According to a Diageo representative, Diageo is pleased that An Bord Pleanála approved planning for Ireland’s first purpose-built, carbon-neutral brewery, located in Kildare.

“Diageo’s €200 million investment in Ireland will help our beer brands grow while achieving our goals of being net zero by 2030,” the spokesperson stated.

“This project has significant benefits, and we anticipate starting work in early 2024.”

Planning permission for the project was granted by Kildare County Council back in March, but the brewery plan was put on hold when John Callaghan, the man at the center of RTÉ’s investigation into claims of payoffs to objectors in the planning system, appealed the decision through his Sustainability 2050 entity. John Lynch from Athy, County Kildare also filed a separate appeal with the appeals board.
On November 23, Callaghan dropped his appeal. Last week, he reaffirmed that no money was requested or given in exchange for the withdrawal of his appeal.

Callaghan stated in an interview that he never met with Diageo or anyone on their behalf on the Sustainability 2050 appeal related to the brewing development.
As previously stated, “we have not had contact of any kind with the individuals behind Sustainability 2050 either directly or indirectly,” a Diageo representative said this last week.

The John Lynch appeal kept the appeal “live.”

Due to the backlog of cases it is currently handling, An Bord Pleanála has twice postponed making a decision about the appeal.

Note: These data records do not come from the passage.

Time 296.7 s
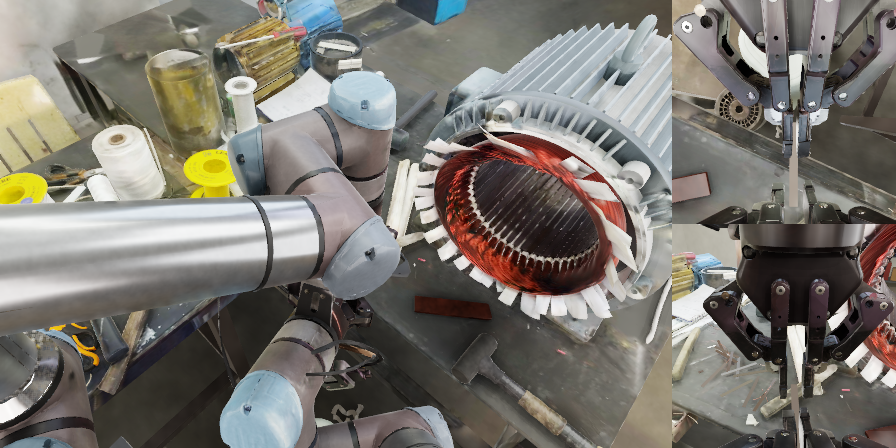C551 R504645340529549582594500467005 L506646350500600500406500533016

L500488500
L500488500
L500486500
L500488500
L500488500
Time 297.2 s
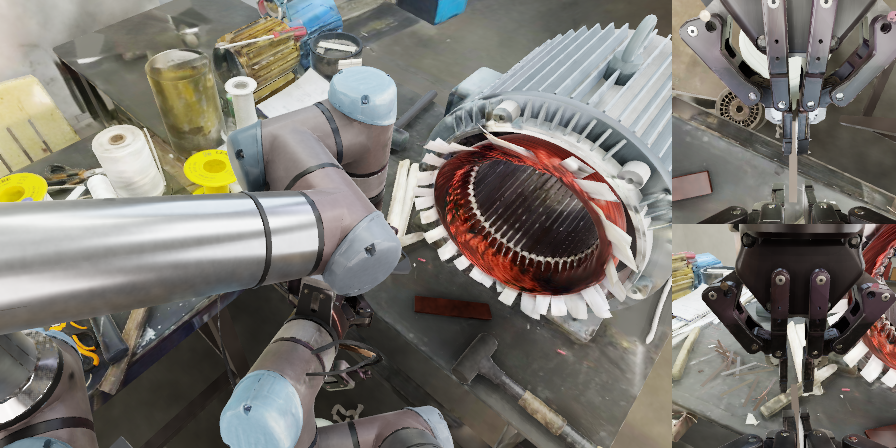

Diageo issued a warning in September, saying that more delays would “jeopardize the rationale for this €200 million investment in Ireland” and that the project is time-sensitive.

East of a Lidl Distribution Center, in the IDA Newbridge Business and Technology Park, sits a 21.36-hectare plot of land where the brewery will be constructed.

The brand-new brewery will use the most recent process technologies to reduce overall energy and water use, and it will run entirely on renewable energy.

St. James’s Gate will be able to enhance Guinness production to satisfy demand worldwide as the lager and ale manufacturing is moved to the new plant.

Lynch of Cloney, Athy, claimed in his appeal that, for environmental reasons, the Littleconnell project should be scrapped and developed in Athy instead.

Lynch expressed his desire to strongly object to the proposed brewery at Littleconnell on behalf of all the world’s grandchildren and unborn children in the wombs of expectant mothers in the first line of his first objection filed with the Council.

Lynch declared that Athy “would win out by miles from a financial point of view” if there was ever a competition in this nation for a future brewery site of this magnitude.